' ' Cinema Romantico: In Memoriam: John Singleton

Tuesday, May 07, 2019

In Memoriam: John Singleton


Roger Ebert wrote of Spike Lee: “He puts human beings on the screen, and asks his audience to walk a little while in their shoes.” John Singleton did that too with his monumental “Boyz n the Hood”, released in 1991, unbelievably when the director was fresh out of USC film school and, by his own admission, still learning how to make a movie. A lot of black men were familiar with those shoes, it it goes without saying, in South Central L.A., where “Boyz” was set, and in so many other American neighborhoods. But to a white pre-teen in small town Central Iowa, I can tell you, being given a chance to walk a little in those shoes was moving, eye-opening, necessary. “Either they don’t know, don’t show, or don’t care what’s going on in the hood,” Ice Cube’s Doughboy memorably concluded. And too frequently in the world where I lived, I realized, his words rang true. Released ten months before the L.A. Riots, “Boyz n the Hood” was perhaps something of a cosmic precursor, suggesting so much of what led to that indelible six-day civil disturbance had been baked into society for so long. Singleton’s third feature film, the ambitious if inconsistent “Higher Learning” (1995), was similarly prophetic, set on a fictional college campus where people of differing races and ideologies divided into their separate camps, which seen through the prism of time goes to show how the incendiary partisan divide so frequently cited in the present has been there all along.

“Poetic Justice”, Singleton’s 1993 “Boyz” follow-up, which my sister and I ripped from a VHS rental and watched over and over and over, was a romantic road movie where the boy (2Pac) does not win the girl (Janet Jackson) until he learns to treat her with respect.

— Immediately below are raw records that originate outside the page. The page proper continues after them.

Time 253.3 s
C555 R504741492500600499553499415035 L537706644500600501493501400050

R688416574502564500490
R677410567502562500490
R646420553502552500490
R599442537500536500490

That very idea gave credence to its obvious and ancient formula, culled from a thousand movie romances before it, which Singleton knew, evinced in his movie-within-a-movie opening, something called Deadly Diva, a Hollywood send-up with Billy Zane and Lori Petty, in the throes of foreplay, giving heightened, comical performances. And when Singleton transitioned to his movie’s reality, where Justice, watching this movie-within-a-movie with her boyfriend Markell (Q-Tip), endures his murder in a gang shooting. Those movies up there, Singleton was saying, routinely failed to acknowledge this reality.

That’s what Singleton could do, intertwine entertainment and truth. Even his 2000 “Shaft” sequel did it. If the film was explosively exciting, with crackerjack set pieces and orbiting around three performances (Samuel L. Jackson, Jeffrey Wright, Christian Bale) of extraordinary charisma, Singleton also made its villain a rich, entitled white guy (Bale) who commits murder and cockily assumes he can get away with it because the system is slanted in his favor. It suggested mainstream fare as something more than mere content to consume, which was K. Austin Collins addressed in his mandatory Singleton obituary for Vanity Fair, how the erosion of cinema’s middle class has made for a near total absence of thought provoking, tough minded studio movies by minority filmmakers, opting for product wrought from formula, which Singleton addressed in a 2014 interview at Loyola Marymount University and sent up way back when in that “Poetic Justice” prologue.

And in these sad days after his death from complications from a stroke at the too-soon age of 51, I find myself hoping filmmakers do not merely acknowledge and praise his legacy but honor it by resisting Hollywood’s insistence on homogenization, putting more human beings on screen, and asking to walk a little while in their shoes.